After praying, “Jesus Christ, I ask you to be Lord of my life,” my world changed dramatically, as if a flat, black-and-white existence suddenly turned full-color and three-dimensional. But I lost nothing of my urge to seek new knowledge. In fact, I felt emboldened to ask even tougher questions about how the world works. I felt joy and freedom—but also a heightened sense of responsibility and challenge.

Learning and Exploring

Have you ever tried to assemble something mechanical, and it only kind of works? Maybe the wheels spin, but not smoothly. Then you realize you were missing a piece. When you finally put it together correctly, it works beautifully. This is how it felt when I handed my life over to God: I thought it had worked fine before, but after it was “fixed,” it worked exponentially better. That’s not to say nothing bad ever happened to me—far from it. But in all things, good and bad, I could count on God’s guidance, comfort, and protection.

Today, I am a professor at the top university (Massachusetts Institute of Technology) in my field. I have incredible colleagues who have helped translate my lab research into difference-making products—including a smart watch that helps caregivers save the lives of people with epilepsy. I work closely with people whose lives are filled with medical struggles, people whose children are not healthy. I do not have adequate answers to explain all their suffering. But I know there is a God of unfathomable greatness and love who freely enters into relationship with all who confess their sins and call upon his name.

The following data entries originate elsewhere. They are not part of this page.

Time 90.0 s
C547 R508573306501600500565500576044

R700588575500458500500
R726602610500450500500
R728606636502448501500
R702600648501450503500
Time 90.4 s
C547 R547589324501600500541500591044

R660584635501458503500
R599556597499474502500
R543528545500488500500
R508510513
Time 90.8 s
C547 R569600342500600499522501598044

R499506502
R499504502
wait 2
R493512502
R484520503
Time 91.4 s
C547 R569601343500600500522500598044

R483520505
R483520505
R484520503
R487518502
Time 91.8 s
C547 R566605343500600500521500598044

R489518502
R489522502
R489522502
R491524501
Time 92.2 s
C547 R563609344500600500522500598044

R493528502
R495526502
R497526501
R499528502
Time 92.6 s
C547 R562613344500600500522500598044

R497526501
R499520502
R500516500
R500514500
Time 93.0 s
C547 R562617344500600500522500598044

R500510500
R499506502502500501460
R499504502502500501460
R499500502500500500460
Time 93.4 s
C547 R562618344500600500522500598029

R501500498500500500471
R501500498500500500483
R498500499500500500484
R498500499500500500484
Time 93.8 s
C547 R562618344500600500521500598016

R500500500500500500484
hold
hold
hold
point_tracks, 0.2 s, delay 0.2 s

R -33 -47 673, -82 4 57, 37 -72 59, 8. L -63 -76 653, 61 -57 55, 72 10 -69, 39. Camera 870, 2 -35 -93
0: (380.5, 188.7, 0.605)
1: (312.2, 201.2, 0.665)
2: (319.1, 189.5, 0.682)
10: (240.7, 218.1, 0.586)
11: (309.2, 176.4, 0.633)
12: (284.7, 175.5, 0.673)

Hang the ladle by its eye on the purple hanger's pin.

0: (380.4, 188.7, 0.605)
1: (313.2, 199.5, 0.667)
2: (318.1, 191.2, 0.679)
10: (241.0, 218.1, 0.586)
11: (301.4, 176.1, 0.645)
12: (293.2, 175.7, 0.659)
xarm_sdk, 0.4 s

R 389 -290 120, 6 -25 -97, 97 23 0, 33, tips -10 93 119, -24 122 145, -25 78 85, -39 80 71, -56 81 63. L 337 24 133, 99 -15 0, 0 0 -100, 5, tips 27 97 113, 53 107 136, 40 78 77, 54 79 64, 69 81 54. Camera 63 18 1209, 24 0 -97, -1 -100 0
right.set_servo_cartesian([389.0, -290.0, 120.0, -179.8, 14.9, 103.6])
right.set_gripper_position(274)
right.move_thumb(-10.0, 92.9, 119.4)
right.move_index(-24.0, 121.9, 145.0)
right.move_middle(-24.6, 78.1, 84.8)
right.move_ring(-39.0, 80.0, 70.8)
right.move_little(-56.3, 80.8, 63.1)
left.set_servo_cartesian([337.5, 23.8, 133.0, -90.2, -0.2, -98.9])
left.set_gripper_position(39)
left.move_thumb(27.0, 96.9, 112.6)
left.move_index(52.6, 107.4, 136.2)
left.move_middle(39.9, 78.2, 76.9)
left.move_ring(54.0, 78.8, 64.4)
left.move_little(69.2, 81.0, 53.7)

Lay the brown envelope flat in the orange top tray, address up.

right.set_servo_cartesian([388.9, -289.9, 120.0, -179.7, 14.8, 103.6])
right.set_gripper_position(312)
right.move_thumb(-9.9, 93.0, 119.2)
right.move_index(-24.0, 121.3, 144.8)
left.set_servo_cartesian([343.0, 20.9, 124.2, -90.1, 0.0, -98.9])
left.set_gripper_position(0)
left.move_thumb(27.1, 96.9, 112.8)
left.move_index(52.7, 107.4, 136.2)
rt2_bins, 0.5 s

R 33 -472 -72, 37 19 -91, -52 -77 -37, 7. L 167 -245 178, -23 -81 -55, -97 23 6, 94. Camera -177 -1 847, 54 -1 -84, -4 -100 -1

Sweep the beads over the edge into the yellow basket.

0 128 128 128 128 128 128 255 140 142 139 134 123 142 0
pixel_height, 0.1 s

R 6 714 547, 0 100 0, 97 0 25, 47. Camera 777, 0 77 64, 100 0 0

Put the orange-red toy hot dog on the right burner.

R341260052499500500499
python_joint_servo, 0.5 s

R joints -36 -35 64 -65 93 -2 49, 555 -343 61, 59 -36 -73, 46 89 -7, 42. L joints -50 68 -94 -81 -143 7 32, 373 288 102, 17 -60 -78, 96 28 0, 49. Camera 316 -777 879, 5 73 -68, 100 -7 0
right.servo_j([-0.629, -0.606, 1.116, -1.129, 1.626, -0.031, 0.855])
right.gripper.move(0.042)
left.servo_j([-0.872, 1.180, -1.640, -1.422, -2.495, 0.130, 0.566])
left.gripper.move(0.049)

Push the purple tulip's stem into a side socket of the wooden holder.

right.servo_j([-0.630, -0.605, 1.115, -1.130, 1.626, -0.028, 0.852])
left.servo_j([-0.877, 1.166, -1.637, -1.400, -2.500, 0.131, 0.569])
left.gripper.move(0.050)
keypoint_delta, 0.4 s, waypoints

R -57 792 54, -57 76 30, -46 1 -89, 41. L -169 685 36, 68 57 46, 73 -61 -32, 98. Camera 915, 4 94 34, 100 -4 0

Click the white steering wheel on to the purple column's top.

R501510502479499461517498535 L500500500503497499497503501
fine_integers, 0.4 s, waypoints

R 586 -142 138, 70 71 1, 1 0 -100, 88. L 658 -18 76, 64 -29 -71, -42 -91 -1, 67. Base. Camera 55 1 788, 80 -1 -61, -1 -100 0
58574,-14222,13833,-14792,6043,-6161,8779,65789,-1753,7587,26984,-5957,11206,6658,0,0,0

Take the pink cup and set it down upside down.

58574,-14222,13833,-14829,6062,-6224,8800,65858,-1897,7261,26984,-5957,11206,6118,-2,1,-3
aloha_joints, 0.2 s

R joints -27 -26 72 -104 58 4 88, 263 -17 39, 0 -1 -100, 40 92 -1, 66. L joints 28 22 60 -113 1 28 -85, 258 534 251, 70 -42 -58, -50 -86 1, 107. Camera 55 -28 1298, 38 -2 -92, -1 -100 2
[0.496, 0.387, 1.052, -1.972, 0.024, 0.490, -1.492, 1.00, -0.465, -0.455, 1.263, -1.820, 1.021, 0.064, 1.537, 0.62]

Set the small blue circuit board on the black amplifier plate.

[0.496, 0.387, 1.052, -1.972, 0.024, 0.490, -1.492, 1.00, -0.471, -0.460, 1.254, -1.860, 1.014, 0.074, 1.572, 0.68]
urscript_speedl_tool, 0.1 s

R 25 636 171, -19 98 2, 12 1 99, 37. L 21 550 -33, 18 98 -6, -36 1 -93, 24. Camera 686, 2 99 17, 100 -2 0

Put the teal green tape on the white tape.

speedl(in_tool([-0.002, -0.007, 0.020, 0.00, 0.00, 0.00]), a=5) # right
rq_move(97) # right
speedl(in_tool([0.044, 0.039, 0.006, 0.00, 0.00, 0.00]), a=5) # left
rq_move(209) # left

I once thought I was too smart to believe in God. Now I know I was an arrogant fool who snubbed the greatest Mind in the cosmos—the Author of all science, mathematics, art, and everything else there is to know. Today I walk humbly, having received the most undeserved grace. I walk with joy, alongside the most amazing Companion anyone could ask for, filled with desire to keep learning and exploring.

Rosalind Picard is founder and director of the Affective Computing Research Group at the Massachusetts Institute of Technology.